Patent Application
20090165004
Embodiments of this invention relate to resource-aware application scheduling.
Resource contention can impair the performance of applications, and may reduce overall system throughput. For example, in a multi-core architecture where multiple applications may execute simultaneously on a system, performance may be severely degraded when there is contention at a shared resource, such as a last level cache.
Embodiments of the present invention are illustrated by way of example, and not by way of limitation, in the figures of the accompanying drawings and in which like reference numerals refer to similar elements and in which:
Examples described below are for illustrative purposes only, and are in no way intended to limit embodiments of the invention. Thus, where examples are described in detail, or where one or more examples are provided, it should be understood that the examples are not to be construed as exhaustive, and are not to be limited to embodiments of the invention to the examples described and/or illustrated.

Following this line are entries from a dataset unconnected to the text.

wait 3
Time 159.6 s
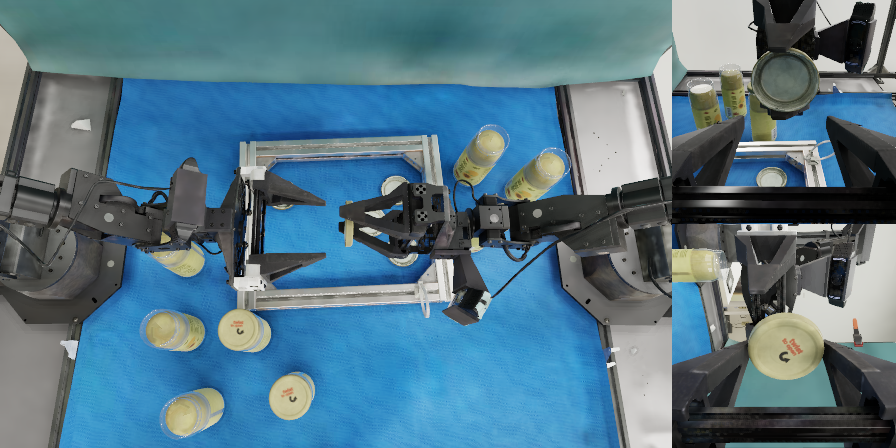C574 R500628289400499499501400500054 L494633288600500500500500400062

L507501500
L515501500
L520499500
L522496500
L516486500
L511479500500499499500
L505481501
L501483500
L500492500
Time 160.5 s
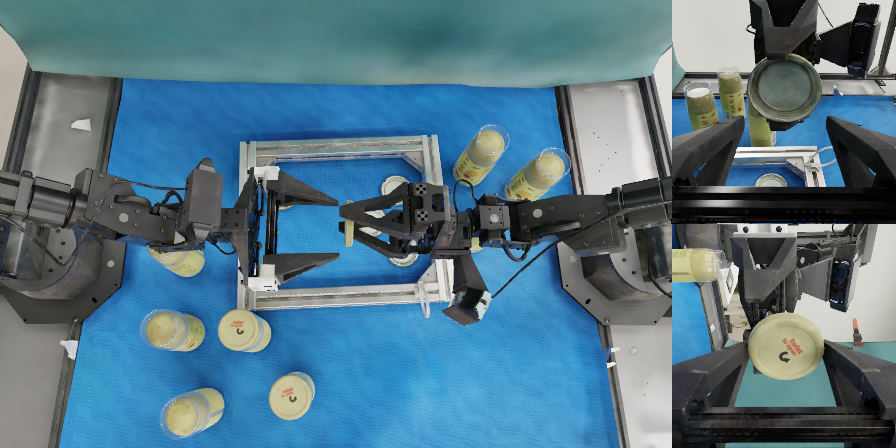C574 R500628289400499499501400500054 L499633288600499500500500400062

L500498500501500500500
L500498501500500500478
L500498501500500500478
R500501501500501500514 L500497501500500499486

In an embodiment, processing cores 102A, 102B may reside on one processor die, and processing cores 102C, 102D may reside on another processor die. Embodiments, however, are not limited in this respect, and processing cores 102A, 102B, 102C, 102D may all reside on same processor die, or in other combinations. A “processor” as discussed herein relates to any combination of hardware and software resources for accomplishing computational tasks. For example, a processor may comprise a central processing unit (CPU) or microcontroller to execute machine-readable instructions for processing data according to a predefined instruction set. A processor may comprise a multi-core processor having a plurality of processing cores. A processor may alternative refer to a processing core that may be comprised in the multi-core processor, where an operating system may perceive the processing core as a discrete processor with a full set of execution resources. Other possibilities exist.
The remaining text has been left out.